# John-Philip Taylor

Department of Electrical Engineering, Menzies Building, University of Cape Town Cape Town, South Africa 7701

Tel: +27 82 354 6741 eMail: tyljoh010@myuct.ac.za Internet: http://www.uct.ac.za

# FPGA Development for Radar, Radio-Astronomy and Communications

# Contents

| 1 | General Information               | 2  |
|---|-----------------------------------|----|
| 2 | Learning Outcomes                 | 4  |
| 3 | Lecture Programme                 | 5  |
| 4 | Assignments                       | 10 |
| 5 | Course Assessment and Examination | 12 |

## 1 General Information

# 1.1 Course Description

This course presents the principles and techniques fundamental to low-level FPGA firmware development. It is biased towards digital signal processing typically found in Radar, Radio-astronomy and Communication systems.

Due to the global chip shortage, the availability of Altera and Xilinx based development kits are limited. As a consequence, this course will use the LatticeXP2 Brevia2 development kit and associated development environment. Altera and Xilinx tools are similar, so, after completing this course the participant will have enough background to make use of the Altera or Xilinx tool-set with minimal effort.

Embedded soft-core processors and SoC systems are not included in this course. Furthermore, this course is aimed at low level development: high level synthesis is not covered.

# 1.2 Desirable Experience

This course assumes that participants have:

- A basic conceptual understanding of digital systems and architectures, such as:
  - Memory hierarchies and cache systems
  - Computational pipelines and streaming processors
  - Finite state machines
- A conceptual understanding of digital signal processing, such as:
  - Laplace and Z transforms
  - Fourier transforms and the FFT
  - FIR filters and other correlation-based functions
  - IIR filters and other Z transform based difference equations
  - The effects of RF mixing, windowing, etc.
- Experience in using scientific tools, such as Matlab, Octave or Python. In particular:
  - Generating figures from data
  - DSP functions (windows, FFTs, vectorised arithmetic, etc.)
  - Reading and writing binary, CSV and ASCII-based files
- Programming experience, in any language (although C / C++ experience will prove beneficial)

#### 1.3 Course Format and Dates

The preliminary dates for the course are given below. For final dates, refer to http://www.radarmasters.uct.ac.za/.

Lectures (EEE5117Z): 27 to 29 April 2022 Lectures (EEE5118Z): 2 to 4 May 2022 Examination: 26 July 2022

The course is split over two parts. EEE5117Z (FPGA Basics) presents the FPGA internal architecture and the basics required to program FPGAs. EEE5118Z (Advanced FPGA Technologies) presents system level design concepts, standard building blocks such as finite state machines and pipelines, and more advanced debugging techniques.

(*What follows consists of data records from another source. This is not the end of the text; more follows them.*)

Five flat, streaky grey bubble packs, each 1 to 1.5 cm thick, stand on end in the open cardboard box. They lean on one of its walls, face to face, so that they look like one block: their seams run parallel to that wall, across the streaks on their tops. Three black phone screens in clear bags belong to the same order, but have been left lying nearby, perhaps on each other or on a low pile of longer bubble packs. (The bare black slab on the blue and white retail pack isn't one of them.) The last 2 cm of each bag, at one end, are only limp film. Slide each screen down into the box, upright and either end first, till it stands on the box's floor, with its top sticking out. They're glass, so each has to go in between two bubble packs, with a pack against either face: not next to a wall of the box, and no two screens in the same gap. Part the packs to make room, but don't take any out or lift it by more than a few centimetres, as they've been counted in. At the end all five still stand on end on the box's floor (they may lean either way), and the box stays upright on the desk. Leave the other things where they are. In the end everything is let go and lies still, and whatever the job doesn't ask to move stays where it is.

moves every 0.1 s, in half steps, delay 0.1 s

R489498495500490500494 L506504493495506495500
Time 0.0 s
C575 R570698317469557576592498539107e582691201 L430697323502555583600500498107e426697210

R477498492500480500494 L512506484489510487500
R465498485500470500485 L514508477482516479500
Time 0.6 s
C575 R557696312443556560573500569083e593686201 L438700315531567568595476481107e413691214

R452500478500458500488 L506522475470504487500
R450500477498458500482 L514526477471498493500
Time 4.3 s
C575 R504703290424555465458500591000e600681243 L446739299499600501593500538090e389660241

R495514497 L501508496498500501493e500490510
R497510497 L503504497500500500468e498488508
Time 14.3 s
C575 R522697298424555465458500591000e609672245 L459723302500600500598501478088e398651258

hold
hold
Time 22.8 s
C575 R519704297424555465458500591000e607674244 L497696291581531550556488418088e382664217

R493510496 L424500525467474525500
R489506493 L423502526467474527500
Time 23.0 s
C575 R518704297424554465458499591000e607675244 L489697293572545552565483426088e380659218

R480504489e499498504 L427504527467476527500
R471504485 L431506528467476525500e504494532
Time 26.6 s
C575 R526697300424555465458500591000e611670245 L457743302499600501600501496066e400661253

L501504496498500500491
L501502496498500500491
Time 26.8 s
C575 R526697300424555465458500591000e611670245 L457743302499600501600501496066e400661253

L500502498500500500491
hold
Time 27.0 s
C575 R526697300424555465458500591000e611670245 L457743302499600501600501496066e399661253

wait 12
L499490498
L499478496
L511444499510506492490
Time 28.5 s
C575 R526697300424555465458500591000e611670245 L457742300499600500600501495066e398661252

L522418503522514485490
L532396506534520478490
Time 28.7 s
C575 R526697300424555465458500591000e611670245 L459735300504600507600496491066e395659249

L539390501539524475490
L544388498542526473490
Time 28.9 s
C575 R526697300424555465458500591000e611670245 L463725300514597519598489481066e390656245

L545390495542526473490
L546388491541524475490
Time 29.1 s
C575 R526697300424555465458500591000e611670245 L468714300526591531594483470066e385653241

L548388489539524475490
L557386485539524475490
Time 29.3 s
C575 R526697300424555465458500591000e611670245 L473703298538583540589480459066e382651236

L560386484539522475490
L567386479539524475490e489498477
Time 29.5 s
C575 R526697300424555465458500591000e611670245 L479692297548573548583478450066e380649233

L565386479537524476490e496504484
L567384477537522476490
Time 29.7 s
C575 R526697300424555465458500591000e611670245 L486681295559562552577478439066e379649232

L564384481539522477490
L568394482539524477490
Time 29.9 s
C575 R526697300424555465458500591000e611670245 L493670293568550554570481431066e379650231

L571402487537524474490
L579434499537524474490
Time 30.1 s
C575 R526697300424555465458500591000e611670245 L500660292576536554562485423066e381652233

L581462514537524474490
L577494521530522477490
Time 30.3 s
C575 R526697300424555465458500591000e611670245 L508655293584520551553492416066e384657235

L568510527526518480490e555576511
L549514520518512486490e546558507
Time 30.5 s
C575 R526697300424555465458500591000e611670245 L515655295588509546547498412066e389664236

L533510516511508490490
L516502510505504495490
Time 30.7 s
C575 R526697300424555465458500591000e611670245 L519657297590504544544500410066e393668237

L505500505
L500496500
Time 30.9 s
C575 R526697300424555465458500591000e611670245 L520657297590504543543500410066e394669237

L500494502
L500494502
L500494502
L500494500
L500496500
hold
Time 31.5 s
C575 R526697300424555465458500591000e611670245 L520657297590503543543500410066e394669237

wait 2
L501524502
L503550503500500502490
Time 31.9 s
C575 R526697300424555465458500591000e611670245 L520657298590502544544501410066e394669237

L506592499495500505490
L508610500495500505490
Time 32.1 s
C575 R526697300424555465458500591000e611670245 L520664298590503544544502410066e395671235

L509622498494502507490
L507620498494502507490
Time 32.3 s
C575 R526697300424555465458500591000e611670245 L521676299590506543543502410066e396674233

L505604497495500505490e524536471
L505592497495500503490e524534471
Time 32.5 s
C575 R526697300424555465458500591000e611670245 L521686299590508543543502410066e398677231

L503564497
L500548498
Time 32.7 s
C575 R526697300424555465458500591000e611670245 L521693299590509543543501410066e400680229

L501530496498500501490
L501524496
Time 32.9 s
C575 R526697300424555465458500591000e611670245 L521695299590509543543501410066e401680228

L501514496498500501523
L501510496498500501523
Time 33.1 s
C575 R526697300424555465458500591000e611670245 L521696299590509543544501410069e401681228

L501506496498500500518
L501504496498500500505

Each part is presented over 3 days. Each day consists of morning lectures from 09:00 to 13:00 (with a half-hour tea-break at 11:00) and an afternoon tutorial / practical from 14:00 to 17:30 (see sections 3 and 4.1 for details).

The afternoon sessions are semi-formal, in the sense that the lecturer will drive the activities and be available for questions, but the participants can structure the time as they deem appropriate.

During the time between the lecture week and the examination week, participants of the more advanced EEE5118Z part are expected to complete a project (see section 4.2 for details). Evaluation is based on a short project report and associated source code. EEE5117Z is evaluated by means of a written examination.

#### 1.4 Staff

| Role      | Name               | Affiliation | eMail                   |
|-----------|--------------------|-------------|-------------------------|
| Convenor: | Dr Stephen Paine   | UCT         | stephen.paine@uct.ac.za |
| Lecturer: | John-Philip Taylor | UCT         | tyljoh010@myuct.ac.za   |

# 1.5 Course Load

| Total                |                          | $\Rightarrow$ | 200.0 hours |
|----------------------|--------------------------|---------------|-------------|
| EEE5118Z Report      | Preparation              | $\Rightarrow$ | 15.0 hours  |
| EEE5118Z Project     | 4 weeks of 16 hours each | $\Rightarrow$ | 64.0 hours  |
| EEE5118Z Tutorials   | 3 days of 3.5 hours each | $\Rightarrow$ | 10.5  hours |
| EEE5118Z Lectures    | 3 days of 3.5 hours each | $\Rightarrow$ | 10.5 hours  |
| EEE5117Z Examination | Writing                  | $\Rightarrow$ | 3.0 hours   |
| EEE5117Z Examination | Preparation              | $\Rightarrow$ | 76.0 hours  |
| EEE5117Z Tutorials   | 3 days of 3.5 hours each | $\Rightarrow$ | 10.5  hours |
| EEE5117Z Lectures    | 3 days of 3.5 hours each | $\Rightarrow$ | 10.5 hours  |

#### 1.6 Available Hardware

For the duration of the course, participants are provided with a laboratory station that includes an oscilloscope, signal generator, bench power supply and computer.

The course fee further includes a LatticeXP2 Brevia2 development kit. The participant keeps the board after the course.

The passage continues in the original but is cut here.